Putin reportedly calls for Iran to limit damage in any retaliation against Israel | Iran


Vladimir Putin has reportedly told Iran to avoid civilian casualties in any retaliatory attack on Israel for the assassination of the Hamas political leader Ismail Haniyeh, an underlining of the constraints it faces as it frames its response – and a call for restraint likely to be echoed by many foreign ministers from the 57 countries inside the Organisation of Islamic Cooperation (OIC) at a meeting in Jeddah on Wednesday as tensions in the Middle East grow.

The meeting – jointly called by Iran and Pakistan – will produce unanimous condemnation of the killing of Haniyeh as an escalatory and illegal act by Israel, but Iranian diplomats will also be working to avoid being left isolated by the more cautious Arab Gulf states.

The warning by Putin, a close ally of Iran, was reportedly delivered by Sergei Shoigu, his former defence secretary and the secretary of the national security council of Russia, when he visited Tehran on Monday after the death of Haniyeh last week. Israel has neither confirmed or denied its role but is widely acknowledged to be responsible.

It is not a full reproach to Iran since most of Iran’s leadership have been aiming to strike military targets, but it underlines Russia’s concern that the response to Haniyeh’s killing could get out of hand – especially if multiple members of Iran’s semi-state axis of resistance, including the Houthis in Yemen and Hezbollah in Lebanon, launch their own less disciplined military responses at the same time. The Houthis have already hit residential buildings in Tel Aviv.

The leader of Hezbollah, Hassan Nasrallah, on Tuesday vowed a “strong and effective” response to the killing of its military commander Fuad Shukr in Beirut by Israel last week and said it would act either alone or with its regional allies. “Whatever the consequences, the resistance will not let these Israeli attacks pass by,” he said in a televised address to mark one week since the assassination.
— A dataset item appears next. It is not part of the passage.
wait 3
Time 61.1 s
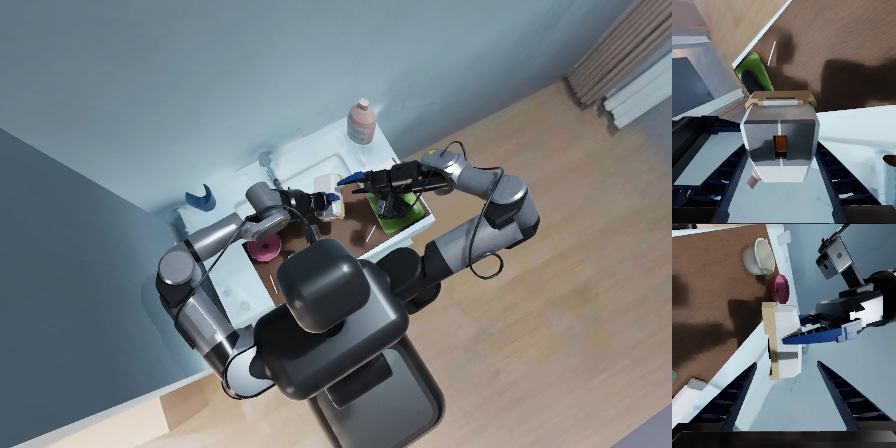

Western officials say the chances of Iran being persuaded to pull back from any military action are now vanishingly small, and the focus in calls still going into Tehran and Oman is on trying to convince Iran to avoid steps that lead to an all-out war in the region. The west argues that such a war would benefit no one, and eventually lead to Iran’s isolation at the moment its new government under a reformist president is seeking improved links with the wider world.

The last major Iranian effort to enlist the support of the OIC came at a joint meeting of the group with the Arab League in November, the first time the then Iranian president Ebrahim Raisi had visited Saudi Arabia. In a 30-minute address, Raisi tried to persuade the Gulf states that the arena for words was over, and it was action that was required.

He brought a 10-point plan including freezing diplomatic relations with Israel, mounting trade boycotts, a ban on energy sales, a ban on arms transfers to Israel from US airbases and “sending a convoy of ships carrying humanitarian aid to the Palestinian people from Islamic countries”.

But Iran’s action plan was largely missing from the eventual vast communique that instead focused on an utter condemnation of Israel for its behaviour in Gaza, behaviour that subsequently has been condemned further by the UN security council, the international court of justice, and led to a call for arrest warrants from the international criminal court prosecutor Karim Khan.

It is no more likely that the foreign ministers will adopt any such bold action plan in Jeddah today than it was in November. Instead the meeting provides Iran with a platform to assert its sovereign right to respond to Haniyeh’s killing. It also gives Iran a chance to press states such as Jordan, Egypt and Saudi Arabia not to do anything that diminishes the effectiveness of Iran’s response. When Iran launched an air attack on Israel in April, it was clear Saudi Arabia and Jordan either permitted the US to shoot down Iranian missiles crossing its sovereign territory, or its air force itself intervened to do so. It is less clear they will do so again.

Egypt and Saudi Arabia would also be the two nations that would normally be on the path of projectiles fired from Yemen to hit targets in Israel.

It is a matter of diplomatic judgment for the new Iranian leadership whether to call out what they may regard as the Gulf states’ weakness over Israel, a step that would run counter to the efforts to improve relations in the region with Bahrain, Saudi Arabia and Egypt. Gulf leaders do not take kindly to Iran trying to stir anger among their people about the inadequacy of their efforts to protect the Palestinians.

The focus of the Iranian foreign ministry is now more on persuading fellow Muslim states of America’s duplicity, and building a coalition of support for its right to respond but this cannot disguise the deeper disputes between Iran and the Arab states about how to approach Israel.

The Arab world’s hesitancy about military action against Israel is deeply entrenched in the Arab psyche because of the harrowing defeats in the 1967 and 1973 wars. The deeper trend is towards normalisation if only Israel had a different political leadership. Most Arab states support a two-state solution, but Iran, by contrast, supports a referendum on Israel’s future conducted among Israelis, Palestinians in the occupied territories and Palestinian refugees.

Until Iran changes that position, and stops arming the axis of resistance, Israel insists, the tensions will keep escalating in the Middle East, bringing the whole region to the brink of a war of unknown proportions.